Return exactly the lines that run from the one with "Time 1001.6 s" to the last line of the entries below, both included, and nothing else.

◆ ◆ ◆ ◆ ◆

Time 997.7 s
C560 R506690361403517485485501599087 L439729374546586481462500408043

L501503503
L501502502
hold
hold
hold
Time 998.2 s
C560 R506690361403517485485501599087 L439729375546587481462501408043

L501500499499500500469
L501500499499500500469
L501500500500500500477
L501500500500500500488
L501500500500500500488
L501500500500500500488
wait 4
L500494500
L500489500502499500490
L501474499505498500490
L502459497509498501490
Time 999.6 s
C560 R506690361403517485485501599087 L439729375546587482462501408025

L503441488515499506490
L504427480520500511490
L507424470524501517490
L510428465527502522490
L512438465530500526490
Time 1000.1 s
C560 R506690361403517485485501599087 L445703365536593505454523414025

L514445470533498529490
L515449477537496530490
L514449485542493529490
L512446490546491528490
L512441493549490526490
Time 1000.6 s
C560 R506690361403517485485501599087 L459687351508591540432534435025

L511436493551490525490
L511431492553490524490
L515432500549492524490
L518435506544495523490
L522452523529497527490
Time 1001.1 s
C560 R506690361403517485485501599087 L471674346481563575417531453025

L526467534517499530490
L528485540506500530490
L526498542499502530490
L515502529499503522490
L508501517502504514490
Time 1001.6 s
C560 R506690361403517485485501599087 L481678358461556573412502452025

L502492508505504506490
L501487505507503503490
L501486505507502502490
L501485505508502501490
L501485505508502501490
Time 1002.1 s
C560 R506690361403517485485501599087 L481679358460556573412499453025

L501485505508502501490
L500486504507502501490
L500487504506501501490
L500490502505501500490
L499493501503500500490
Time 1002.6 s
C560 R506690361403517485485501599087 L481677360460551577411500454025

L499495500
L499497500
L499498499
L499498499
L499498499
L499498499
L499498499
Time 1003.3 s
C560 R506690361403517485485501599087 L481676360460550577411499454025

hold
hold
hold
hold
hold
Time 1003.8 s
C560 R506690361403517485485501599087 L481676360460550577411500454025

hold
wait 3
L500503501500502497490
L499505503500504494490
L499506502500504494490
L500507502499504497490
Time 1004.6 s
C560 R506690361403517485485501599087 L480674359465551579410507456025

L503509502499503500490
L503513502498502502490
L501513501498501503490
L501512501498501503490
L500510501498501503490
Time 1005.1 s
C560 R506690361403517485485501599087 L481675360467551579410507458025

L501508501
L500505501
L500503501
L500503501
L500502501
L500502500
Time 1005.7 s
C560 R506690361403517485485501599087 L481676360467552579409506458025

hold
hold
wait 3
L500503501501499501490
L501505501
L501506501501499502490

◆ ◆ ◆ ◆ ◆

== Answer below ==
Time 1001.6 s
C560 R506690361403517485485501599087 L481678358461556573412502452025

L502492508505504506490
L501487505507503503490
L501486505507502502490
L501485505508502501490
L501485505508502501490
Time 1002.1 s
C560 R506690361403517485485501599087 L481679358460556573412499453025

L501485505508502501490
L500486504507502501490
L500487504506501501490
L500490502505501500490
L499493501503500500490
Time 1002.6 s
C560 R506690361403517485485501599087 L481677360460551577411500454025

L499495500
L499497500
L499498499
L499498499
L499498499
L499498499
L499498499
Time 1003.3 s
C560 R506690361403517485485501599087 L481676360460550577411499454025

hold
hold
hold
hold
hold
Time 1003.8 s
C560 R506690361403517485485501599087 L481676360460550577411500454025

hold
wait 3
L500503501500502497490
L499505503500504494490
L499506502500504494490
L500507502499504497490
Time 1004.6 s
C560 R506690361403517485485501599087 L480674359465551579410507456025

L503509502499503500490
L503513502498502502490
L501513501498501503490
L501512501498501503490
L500510501498501503490
Time 1005.1 s
C560 R506690361403517485485501599087 L481675360467551579410507458025

L501508501
L500505501
L500503501
L500503501
L500502501
L500502500
Time 1005.7 s
C560 R506690361403517485485501599087 L481676360467552579409506458025

hold
hold
wait 3
L500503501501499501490
L501505501
L501506501501499502490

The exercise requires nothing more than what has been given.